You shall remember all the way which the Lord your God has led you in the wilderness these forty years, that He might humble you, testing you, to know what was in your heart, whether you would keep His commandments or not. He humbled you and let you be hungry, and fed you with manna which you did not know, nor did your fathers know, that He might make you understand that man does not live by bread alone, but man lives by everything that proceeds out of the mouth of the Lord. Your clothing did not wear out on you, nor did your foot swell these forty years. Thus you are to know in your heart that the Lord your God was disciplining you just as a man disciplines his son. Therefore, you shall keep the commandments of the Lord your God, to walk in His ways and to fear Him. [Deuteronomy 8:2-6]

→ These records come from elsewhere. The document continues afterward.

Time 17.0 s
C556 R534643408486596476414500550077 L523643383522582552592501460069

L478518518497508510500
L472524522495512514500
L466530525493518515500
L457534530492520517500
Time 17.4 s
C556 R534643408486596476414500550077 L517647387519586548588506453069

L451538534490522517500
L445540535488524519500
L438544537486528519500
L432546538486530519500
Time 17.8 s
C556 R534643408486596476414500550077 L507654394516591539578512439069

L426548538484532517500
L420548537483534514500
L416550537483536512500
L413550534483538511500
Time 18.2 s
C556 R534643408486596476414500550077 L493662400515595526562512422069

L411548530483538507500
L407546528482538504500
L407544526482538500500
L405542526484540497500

The word discipline is a weird one for me. Because when I think of discipline, I instinctively think of punishment. I think of parents disciplining their children. Spankings, being grounded, removal of the television and phone, etc, etc. Only when I became a teacher did I start looking at the word discipline in a different light.
Disciple. Student. Pupil. Teach.
I think constantly about the different between punishment and discipline when I’m teaching. I’m learning that they’re two very different things, and they create two very different kinds of students. Punishment lords over you. Punishment uses words like “deserve.” So if you’re bad, you deserve punishment. The problem with that, though, is that we start to equate every bad thing in our life with being punished. When things don’t work out to our liking, we wonder what we did wrong.
I think this is a problem for believers. Kind of a big one, actually. We start thinking in terms of rearranging our behavior in order to stop the punishment and create a better situation for ourselves, instead of thinking in terms of rearranging our behavior in order to be more like Christ. That’s what punishment does. It causes one to fear the punishment…but little else.
But discipline. Discipline is a whole different animal. Discipline comes alongside and models and teaches and instructs. Discipline uses hard times to teach us how to live. Just like Jesus did with his–get this–disciples. Life with Jesus wasn’t punishment for them, despite the fact that I’m certain it wasn’t easy and many of them died as a direct result of their life with Jesus. But life with Jesus–it certain is a form of discipline, or a process of discipleship if you will. A studying, a learning, a growing.
I feel like I’m in the middle of the wilderness a lot these days, being disciplined by an Abba who knows exactly what I need to learn and exactly how to teach me. And He knows well that it’s not through ease that I will learn to be like Him. So sometimes these days feel dark and uncertain. He’s showing me my weaknesses, and making me face them with a humble heart. Making me walk through the desert with them on one side and Himself on the other. And some days it hurts. Some days it feels very much like punishment.
But in the middle of the wilderness, I know He’s feeding me food that myself and many before me have never been aware of. He’s teaching me. He’s giving me exactly what I need for the given day. And as I learn from Him, as I come to know His heart, I start to trust Him in the middle of the desert.